Accurate quote by Briggs: “Epidemiology is the field which officially mistakes correlations for causations.” A corollary might be: all science is becoming epidemiology.

Still, with regard to the fad of attack on UPFs, there often is some essence to fads which is true. Perhaps insignificant, I’d still hazard to say that no one ever died from lack of Red Dye #3.

David A
Reply to  Kip Hansen
January 19, 2025 9:16 pm

Be careful. On the one hand the study of diet is seriously lacking in medical science. with pharmaceuticals being the answer to most issues, and this is often tragic when diet can do wonders. There are very real studies on processed seed oils, and the very high carb diets, and sugar diets, and there are very real reasons for the high and growing issues with diabetic disease, and increased cancers and heart disease.

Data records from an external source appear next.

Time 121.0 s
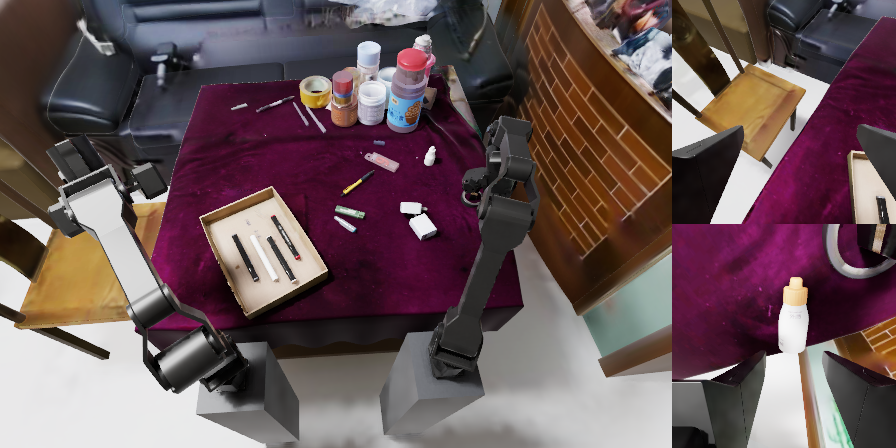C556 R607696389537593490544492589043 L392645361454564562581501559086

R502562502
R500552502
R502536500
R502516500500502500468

On the other hand there appears to be some movement to blame diet for the sudden, post MRNA vaccine correlated acceleration in disparate diseases, (some of the same diseases mentioned,that are associated with the “standard American diet”) on the food industry, possibly to shelter the potential liability of both a man made virus, and the potential harms of a man made “cure”. In other words while diet has been and is a contributing factor, it is not responsible for the sudden recent acceleration in those same diseases.

I think the understanding of autophagy and the benefits of a low carb diet and avoiding processed seed oils and sugars are very real, and there have been many many double blind studies on all of this. There are also many many medical doctors that have come to this understanding.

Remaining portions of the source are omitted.